4. Non-coding RNA regulation: special RNAs that don’t code for protein (miRNAs and lncRNAs) and modulate gene expression post-transcriptionally. Aging can affect the expression of these non-coding RNAs, disrupting their role in gene regulation.

Epigenetic alterations contribute to aging by causing a loss of cellular identity (e.g., stem cells losing their differentiation potential), increasing the expression of pro-inflammatory and pro-aging genes, impairing DNA repair and mitochondrial function, and leading to a decline in tissue regeneration and resilience.

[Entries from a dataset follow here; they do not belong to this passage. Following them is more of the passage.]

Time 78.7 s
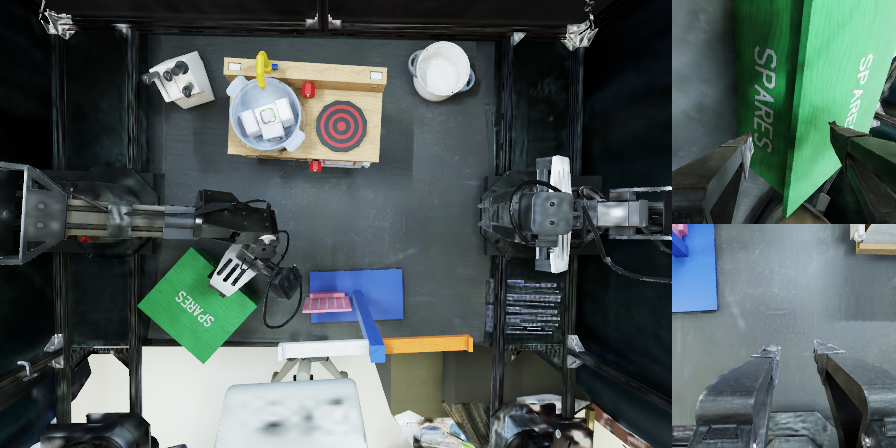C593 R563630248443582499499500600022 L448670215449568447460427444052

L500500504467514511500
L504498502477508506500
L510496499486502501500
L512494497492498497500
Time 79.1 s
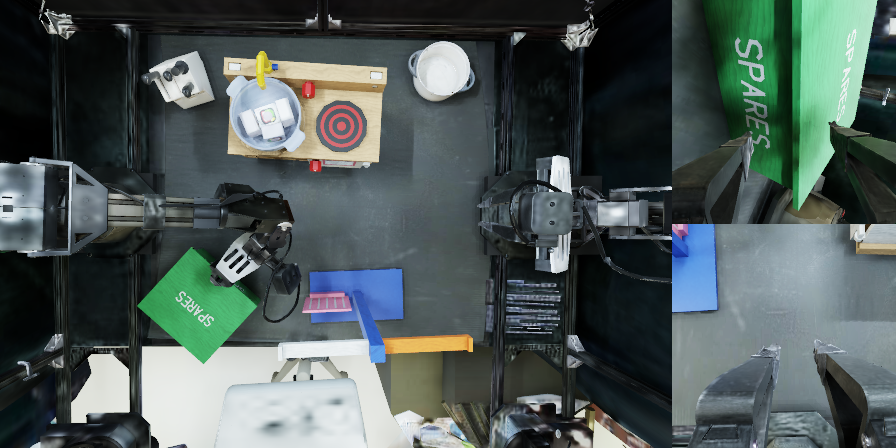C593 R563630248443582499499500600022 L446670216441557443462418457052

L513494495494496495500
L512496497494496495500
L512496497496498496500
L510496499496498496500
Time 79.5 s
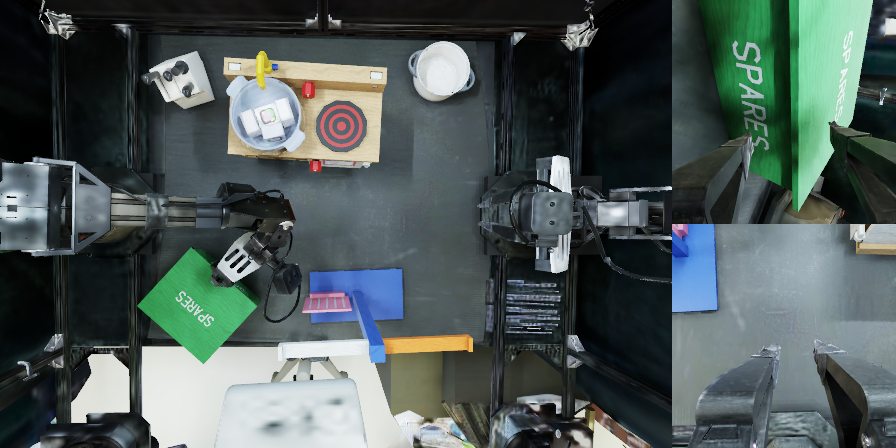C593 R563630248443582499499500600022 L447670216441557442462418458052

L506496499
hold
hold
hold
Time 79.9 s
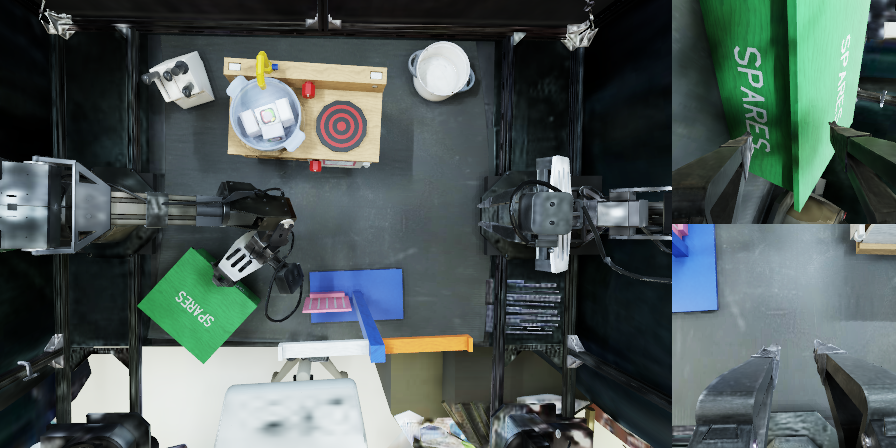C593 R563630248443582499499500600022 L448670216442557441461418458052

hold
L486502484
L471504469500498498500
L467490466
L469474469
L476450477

Spermidine has been shown to play a role in preventing epigenetic alterations that contribute to aging through several key mechanisms:

1. Enhances autophagy: Spermidine triggers autophagy, the process where cells clean up damaged proteins and organelles. By encouraging autophagy, it helps clear out damaged histones and other regulators of gene expression, ensuring the chromatin structure stays in good shape. This helps prevent the buildup of dysfunctional epigenetic markers that can accelerate aging.
2. Modulates histone acetylation: A paper published in the journal Nature Cell Biology showed that spermidine induces hypoacetylation of histone H3 (one of the 5 main histone proteins involved in the structure of chromatin). ​This process involves the inhibition of histone acetyltransferases (HATs), leading to the deacetylation of specific lysyl residues on histone H3. The hypoacetylation of histone H3 is associated with the suppression of oxidative stress and necrosis, and it correlates with the upregulation of autophagy-related genes. This epigenetic modification is crucial for the extension of lifespan in various organisms, including yeast, flies, worms, and human cells. Spermidine can also activate histone deacetylases (HDACs), such as SIRT1, which remove acetyl groups from histones. By keeping histone acetylation in balance, spermidine helps ensure that genes aren’t mistakenly turned on or off, a common issue with aging.
3. Reduces oxidative stress: Spermidine has antioxidant properties that reduce oxidative stress, a major driver of epigenetic alterations. Oxidative stress can damage DNA and mess with DNA methylation patterns. By reducing oxidative stress, spermidine helps protect the integrity of the epigenome, preventing the drift that happens as we age.
4. Supports DNA methylation patterns: Spermidine may influence DNA methyltransferases (DNMTs), enzymes responsible for adding methyl groups to DNA, which regulate gene expression. By maintaining proper DNA methylation patterns, spermidine helps prevent the silencing of tumor suppressor genes or the activation of oncogenes, which are common epigenetic changes in aging.
5. Activates SIRT1 and other longevity pathways: By activating SIRT1, spermidine helps counteract age-related epigenetic changes, such as the loss of heterochromatin (tightly packed DNA) and the accumulation of repressive epigenetic marks.
6. Promotes cellular homeostasis: Spermidine supports overall cellular homeostasis by improving mitochondrial function, reducing inflammation, and enhancing stress resistance. A stable cellular environment reduces the likelihood of epigenetic dysregulation, preserving youthful gene expression patterns. 

TLDR!

Spermidine prevents epigenetic alterations by enhancing autophagy, modulating histone acetylation, reducing oxidative stress, supporting DNA methylation patterns, and activating longevity pathways like SIRT1. These actions help maintain proper gene expression and chromatin structure, counteracting the epigenetic changes that drive aging and age-related diseases. By preserving the epigenome, spermidine contributes to healthier aging and longevity.